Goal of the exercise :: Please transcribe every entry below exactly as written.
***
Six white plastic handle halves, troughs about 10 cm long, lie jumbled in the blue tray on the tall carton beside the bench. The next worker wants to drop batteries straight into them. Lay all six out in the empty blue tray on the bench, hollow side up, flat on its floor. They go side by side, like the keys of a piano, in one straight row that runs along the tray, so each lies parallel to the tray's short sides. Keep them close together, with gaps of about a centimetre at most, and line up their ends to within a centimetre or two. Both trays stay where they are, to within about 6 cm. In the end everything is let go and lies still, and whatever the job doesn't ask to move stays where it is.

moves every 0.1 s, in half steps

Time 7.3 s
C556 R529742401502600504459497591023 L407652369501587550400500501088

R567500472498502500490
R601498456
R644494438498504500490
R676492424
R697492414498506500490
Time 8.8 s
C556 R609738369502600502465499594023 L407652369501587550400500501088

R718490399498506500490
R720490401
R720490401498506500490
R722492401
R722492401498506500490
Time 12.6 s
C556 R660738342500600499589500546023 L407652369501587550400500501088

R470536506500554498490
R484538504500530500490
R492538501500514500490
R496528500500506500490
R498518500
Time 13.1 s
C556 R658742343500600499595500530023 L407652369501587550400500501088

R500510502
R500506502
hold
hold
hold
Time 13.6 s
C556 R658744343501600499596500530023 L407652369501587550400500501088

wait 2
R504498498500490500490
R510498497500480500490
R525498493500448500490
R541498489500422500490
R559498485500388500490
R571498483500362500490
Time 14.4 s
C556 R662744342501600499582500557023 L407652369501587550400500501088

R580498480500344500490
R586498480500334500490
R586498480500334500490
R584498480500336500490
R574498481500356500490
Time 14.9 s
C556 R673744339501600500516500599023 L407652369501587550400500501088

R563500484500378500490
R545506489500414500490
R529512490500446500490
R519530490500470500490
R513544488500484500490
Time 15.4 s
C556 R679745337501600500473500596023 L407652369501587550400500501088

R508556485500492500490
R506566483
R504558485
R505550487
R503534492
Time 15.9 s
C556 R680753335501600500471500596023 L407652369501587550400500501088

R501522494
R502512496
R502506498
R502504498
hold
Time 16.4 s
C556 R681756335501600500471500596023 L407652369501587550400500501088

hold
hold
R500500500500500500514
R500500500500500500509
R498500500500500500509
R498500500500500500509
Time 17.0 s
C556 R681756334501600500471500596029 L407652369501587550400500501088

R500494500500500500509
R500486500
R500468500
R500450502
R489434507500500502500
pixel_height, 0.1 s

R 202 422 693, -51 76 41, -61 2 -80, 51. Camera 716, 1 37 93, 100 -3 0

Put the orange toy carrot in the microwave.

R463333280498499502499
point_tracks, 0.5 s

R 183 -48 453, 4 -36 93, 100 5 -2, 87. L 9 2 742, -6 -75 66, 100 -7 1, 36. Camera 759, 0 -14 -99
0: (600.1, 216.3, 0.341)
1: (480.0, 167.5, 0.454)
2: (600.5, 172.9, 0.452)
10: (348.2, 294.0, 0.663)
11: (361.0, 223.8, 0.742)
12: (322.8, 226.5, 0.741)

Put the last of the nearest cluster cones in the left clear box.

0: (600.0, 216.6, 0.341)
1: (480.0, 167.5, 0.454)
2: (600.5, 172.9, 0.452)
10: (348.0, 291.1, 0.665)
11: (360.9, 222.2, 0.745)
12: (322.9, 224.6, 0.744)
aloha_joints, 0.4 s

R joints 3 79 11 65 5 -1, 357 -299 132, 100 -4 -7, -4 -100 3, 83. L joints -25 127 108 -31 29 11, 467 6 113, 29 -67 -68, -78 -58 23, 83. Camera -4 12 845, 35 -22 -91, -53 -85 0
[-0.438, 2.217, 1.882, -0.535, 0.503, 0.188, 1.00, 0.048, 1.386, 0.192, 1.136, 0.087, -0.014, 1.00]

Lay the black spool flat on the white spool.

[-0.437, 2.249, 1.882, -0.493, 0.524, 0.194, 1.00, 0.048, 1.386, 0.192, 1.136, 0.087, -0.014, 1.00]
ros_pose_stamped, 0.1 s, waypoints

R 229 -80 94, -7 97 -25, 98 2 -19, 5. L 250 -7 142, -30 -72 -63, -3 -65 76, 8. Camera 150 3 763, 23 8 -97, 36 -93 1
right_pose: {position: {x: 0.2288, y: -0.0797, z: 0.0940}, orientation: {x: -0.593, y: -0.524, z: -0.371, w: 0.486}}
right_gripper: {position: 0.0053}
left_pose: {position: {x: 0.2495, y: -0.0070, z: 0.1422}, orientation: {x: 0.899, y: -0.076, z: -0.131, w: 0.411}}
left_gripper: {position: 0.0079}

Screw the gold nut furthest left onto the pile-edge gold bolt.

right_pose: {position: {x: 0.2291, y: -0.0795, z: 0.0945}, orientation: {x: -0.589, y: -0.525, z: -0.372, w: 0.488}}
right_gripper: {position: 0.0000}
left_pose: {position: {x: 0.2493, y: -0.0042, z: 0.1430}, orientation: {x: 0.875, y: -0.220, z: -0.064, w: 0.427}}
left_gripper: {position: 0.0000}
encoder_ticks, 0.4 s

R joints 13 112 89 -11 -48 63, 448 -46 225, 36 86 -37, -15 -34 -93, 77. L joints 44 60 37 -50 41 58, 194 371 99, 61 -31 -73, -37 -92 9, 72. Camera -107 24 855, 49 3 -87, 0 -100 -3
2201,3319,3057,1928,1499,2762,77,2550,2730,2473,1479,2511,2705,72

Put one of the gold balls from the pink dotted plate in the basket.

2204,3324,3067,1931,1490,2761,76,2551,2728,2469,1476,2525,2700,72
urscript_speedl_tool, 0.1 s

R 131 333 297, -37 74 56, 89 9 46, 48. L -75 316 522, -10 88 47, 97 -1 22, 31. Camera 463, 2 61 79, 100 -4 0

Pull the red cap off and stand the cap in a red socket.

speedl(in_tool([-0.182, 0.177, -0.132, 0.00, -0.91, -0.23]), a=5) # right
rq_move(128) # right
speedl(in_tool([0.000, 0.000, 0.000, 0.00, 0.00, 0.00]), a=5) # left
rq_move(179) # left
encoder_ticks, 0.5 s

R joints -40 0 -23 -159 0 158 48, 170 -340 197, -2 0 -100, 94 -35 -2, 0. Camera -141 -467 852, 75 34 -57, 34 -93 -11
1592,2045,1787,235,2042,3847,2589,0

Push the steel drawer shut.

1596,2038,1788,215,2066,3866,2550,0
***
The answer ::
Six white plastic handle halves, troughs about 10 cm long, lie jumbled in the blue tray on the tall carton beside the bench. The next worker wants to drop batteries straight into them. Lay all six out in the empty blue tray on the bench, hollow side up, flat on its floor. They go side by side, like the keys of a piano, in one straight row that runs along the tray, so each lies parallel to the tray's short sides. Keep them close together, with gaps of about a centimetre at most, and line up their ends to within a centimetre or two. Both trays stay where they are, to within about 6 cm. In the end everything is let go and lies still, and whatever the job doesn't ask to move stays where it is.

moves every 0.1 s, in half steps

Time 7.3 s
C556 R529742401502600504459497591023 L407652369501587550400500501088

R567500472498502500490
R601498456
R644494438498504500490
R676492424
R697492414498506500490
Time 8.8 s
C556 R609738369502600502465499594023 L407652369501587550400500501088

R718490399498506500490
R720490401
R720490401498506500490
R722492401
R722492401498506500490
Time 12.6 s
C556 R660738342500600499589500546023 L407652369501587550400500501088

R470536506500554498490
R484538504500530500490
R492538501500514500490
R496528500500506500490
R498518500
Time 13.1 s
C556 R658742343500600499595500530023 L407652369501587550400500501088

R500510502
R500506502
hold
hold
hold
Time 13.6 s
C556 R658744343501600499596500530023 L407652369501587550400500501088

wait 2
R504498498500490500490
R510498497500480500490
R525498493500448500490
R541498489500422500490
R559498485500388500490
R571498483500362500490
Time 14.4 s
C556 R662744342501600499582500557023 L407652369501587550400500501088

R580498480500344500490
R586498480500334500490
R586498480500334500490
R584498480500336500490
R574498481500356500490
Time 14.9 s
C556 R673744339501600500516500599023 L407652369501587550400500501088

R563500484500378500490
R545506489500414500490
R529512490500446500490
R519530490500470500490
R513544488500484500490
Time 15.4 s
C556 R679745337501600500473500596023 L407652369501587550400500501088

R508556485500492500490
R506566483
R504558485
R505550487
R503534492
Time 15.9 s
C556 R680753335501600500471500596023 L407652369501587550400500501088

R501522494
R502512496
R502506498
R502504498
hold
Time 16.4 s
C556 R681756335501600500471500596023 L407652369501587550400500501088

hold
hold
R500500500500500500514
R500500500500500500509
R498500500500500500509
R498500500500500500509
Time 17.0 s
C556 R681756334501600500471500596029 L407652369501587550400500501088

R500494500500500500509
R500486500
R500468500
R500450502
R489434507500500502500
pixel_height, 0.1 s

R 202 422 693, -51 76 41, -61 2 -80, 51. Camera 716, 1 37 93, 100 -3 0

Put the orange toy carrot in the microwave.

R463333280498499502499
point_tracks, 0.5 s

R 183 -48 453, 4 -36 93, 100 5 -2, 87. L 9 2 742, -6 -75 66, 100 -7 1, 36. Camera 759, 0 -14 -99
0: (600.1, 216.3, 0.341)
1: (480.0, 167.5, 0.454)
2: (600.5, 172.9, 0.452)
10: (348.2, 294.0, 0.663)
11: (361.0, 223.8, 0.742)
12: (322.8, 226.5, 0.741)

Put the last of the nearest cluster cones in the left clear box.

0: (600.0, 216.6, 0.341)
1: (480.0, 167.5, 0.454)
2: (600.5, 172.9, 0.452)
10: (348.0, 291.1, 0.665)
11: (360.9, 222.2, 0.745)
12: (322.9, 224.6, 0.744)
aloha_joints, 0.4 s

R joints 3 79 11 65 5 -1, 357 -299 132, 100 -4 -7, -4 -100 3, 83. L joints -25 127 108 -31 29 11, 467 6 113, 29 -67 -68, -78 -58 23, 83. Camera -4 12 845, 35 -22 -91, -53 -85 0
[-0.438, 2.217, 1.882, -0.535, 0.503, 0.188, 1.00, 0.048, 1.386, 0.192, 1.136, 0.087, -0.014, 1.00]

Lay the black spool flat on the white spool.

[-0.437, 2.249, 1.882, -0.493, 0.524, 0.194, 1.00, 0.048, 1.386, 0.192, 1.136, 0.087, -0.014, 1.00]
ros_pose_stamped, 0.1 s, waypoints

R 229 -80 94, -7 97 -25, 98 2 -19, 5. L 250 -7 142, -30 -72 -63, -3 -65 76, 8. Camera 150 3 763, 23 8 -97, 36 -93 1
right_pose: {position: {x: 0.2288, y: -0.0797, z: 0.0940}, orientation: {x: -0.593, y: -0.524, z: -0.371, w: 0.486}}
right_gripper: {position: 0.0053}
left_pose: {position: {x: 0.2495, y: -0.0070, z: 0.1422}, orientation: {x: 0.899, y: -0.076, z: -0.131, w: 0.411}}
left_gripper: {position: 0.0079}

Screw the gold nut furthest left onto the pile-edge gold bolt.

right_pose: {position: {x: 0.2291, y: -0.0795, z: 0.0945}, orientation: {x: -0.589, y: -0.525, z: -0.372, w: 0.488}}
right_gripper: {position: 0.0000}
left_pose: {position: {x: 0.2493, y: -0.0042, z: 0.1430}, orientation: {x: 0.875, y: -0.220, z: -0.064, w: 0.427}}
left_gripper: {position: 0.0000}
encoder_ticks, 0.4 s

R joints 13 112 89 -11 -48 63, 448 -46 225, 36 86 -37, -15 -34 -93, 77. L joints 44 60 37 -50 41 58, 194 371 99, 61 -31 -73, -37 -92 9, 72. Camera -107 24 855, 49 3 -87, 0 -100 -3
2201,3319,3057,1928,1499,2762,77,2550,2730,2473,1479,2511,2705,72

Put one of the gold balls from the pink dotted plate in the basket.

2204,3324,3067,1931,1490,2761,76,2551,2728,2469,1476,2525,2700,72
urscript_speedl_tool, 0.1 s

R 131 333 297, -37 74 56, 89 9 46, 48. L -75 316 522, -10 88 47, 97 -1 22, 31. Camera 463, 2 61 79, 100 -4 0

Pull the red cap off and stand the cap in a red socket.

speedl(in_tool([-0.182, 0.177, -0.132, 0.00, -0.91, -0.23]), a=5) # right
rq_move(128) # right
speedl(in_tool([0.000, 0.000, 0.000, 0.00, 0.00, 0.00]), a=5) # left
rq_move(179) # left
encoder_ticks, 0.5 s

R joints -40 0 -23 -159 0 158 48, 170 -340 197, -2 0 -100, 94 -35 -2, 0. Camera -141 -467 852, 75 34 -57, 34 -93 -11
1592,2045,1787,235,2042,3847,2589,0

Push the steel drawer shut.

1596,2038,1788,215,2066,3866,2550,0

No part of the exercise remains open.